New, web-based systems for information filing and control are great…but are they coming at the price of shaving off layers of privacy, CLA’s Tim Vines asks. Should the ANU’s new Wattle system allow others to question your private reasons for missing an assignment deadline, for example?

Sorry Monica, I hope everything is OK?

I don’t know Monica, I’ve never met her. And I’m sorry I’m using her name in an article about privacy[1] (but I have a point to make). I just hope she’s feeling OK and not too worried about handing in a law assignment late. But, then again, maybe she got an extension. Good on you Monica! I wish I’d had one, I was up until midnight with that damn law assignment.

How do I know about a student I’ve haven’t met and – given the off-campus nature of the course – may never met? The answer, is Wattle, the Australian National University’s new online learning platform, which will be taking over from WebCT during 2010.[2]

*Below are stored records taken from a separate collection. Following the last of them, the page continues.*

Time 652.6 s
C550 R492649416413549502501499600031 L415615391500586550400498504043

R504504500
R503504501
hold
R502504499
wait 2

In designing Wattle it appears many of the features which populate Web 2.0 websites have been included.[3] Whereas WebCT was a sometimes-used platform for sharing lecture notes, additional resources and occasionally as a venue for limited discussion, Wattle is half-learning environment, half-pervy version of Facebook, where everyone, friend or random can see whether you’ve looked at their page.

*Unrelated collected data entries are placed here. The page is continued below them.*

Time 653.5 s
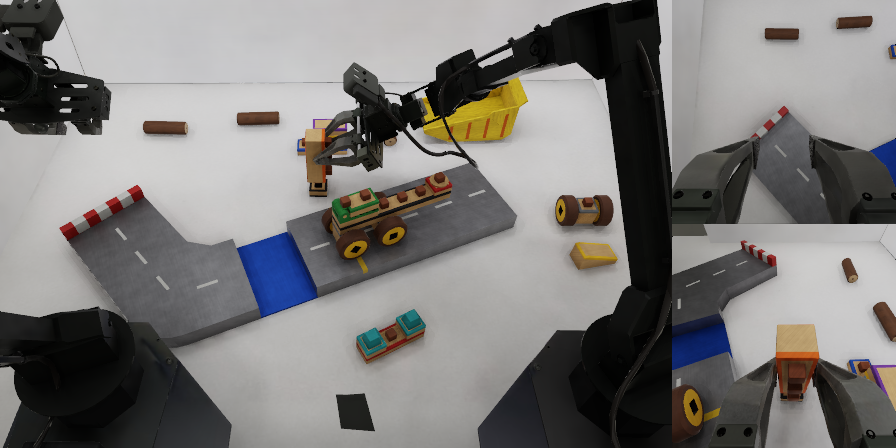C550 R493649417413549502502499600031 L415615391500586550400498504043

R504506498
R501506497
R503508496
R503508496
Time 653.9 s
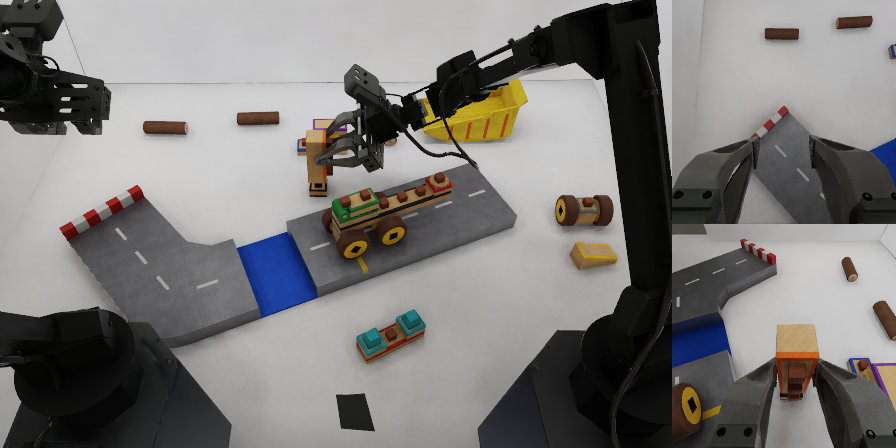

I might be reading the mood of the crowd wrong here. Maybe as a postgraduate I’m not as relaxed about these things as the first years who started class last month. However, I suspect I’m right. We may feel comfortable bragging to our mates about how we got trashed at Kremlin Bar and were too hung over to hand in an assessment, but what if the delay was caused by something more personal? Indeed, the Monica of this article might have got an extension, but that simply invites unwarranted speculation. Was it sickness? Computer failure? Or something more sinister?

Privacy might be a malleable concept but we all expect control over our information. Hell! even Facebook lets me turn on/off or limit what people can see. We might be comfortable sharing photos or drunken status updates with our friends but if that information was published in (say) a student newspaper how would we feel? What business do strangers have in knowing I handed in my assignment late?
How would you feel if your details were published in a student newspaper, or on its website.

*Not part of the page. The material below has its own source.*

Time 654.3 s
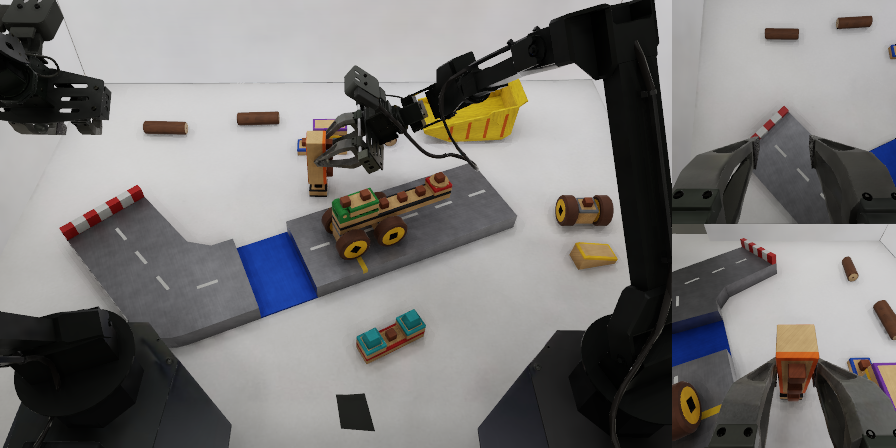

Clearly, it’s the context of the message as much as the message which matters. I’ve removed surnames in this article but I still feel this is too much of an intrusion. But the information is there. For everyone enrolled in the course to see. And if you’re in a first year law, political science, chemistry or engineering course, that’s a lot of people!

Fundamentally, there is no reason for students to know when other students hand in an assessment. Anonymous Assessment (capitalised because it’s important!) means anonymous from other students as well as lecturers. After six years as an undergraduate, four of them in a college, I could count on two hands the number of assignments my friends showed me post-marking (and on one hand the number of friends who let me read over their essays before submitting them). An assignment is between the student and marker. The current Wattle course page is a gross breach of student’s privacy and should be altered. If the “Assignments Submitted” widget can’t be removed then can we please use student numbers instead of names?

Web 2.0 is great and all and social networking sites are a fun and invaluable way to stay in touch with friends. But ANU, if you have these features, also provide ‘privacy control’. That way, the next time I hand an assignment in late because of acute food poisoning[4] my name won’t be splashed all over Woroni or the Civil Liberties Australia website.

– Tim Vines

This is an edited version of an article that was first published in Woroni – the student newspaper of the Australian National University.

Tim Vines completed a BA/LLB(hons) in 2008 and was President of Bruce Hall in 2006. He is a director of and media spokesperson for Civil Liberties Australia: http://www.cla.asn.au/

[1] Irony or hypocrisy, take your pick.

[2] For Trivia points, WebCT stands for Web Course Tools. Just so you know.

[3] Web 2.0 sites include, for example, YouTube, Facebook, Myspace, Google Docs etc…

[4] Not that I am suggesting this was Monica’s excuse.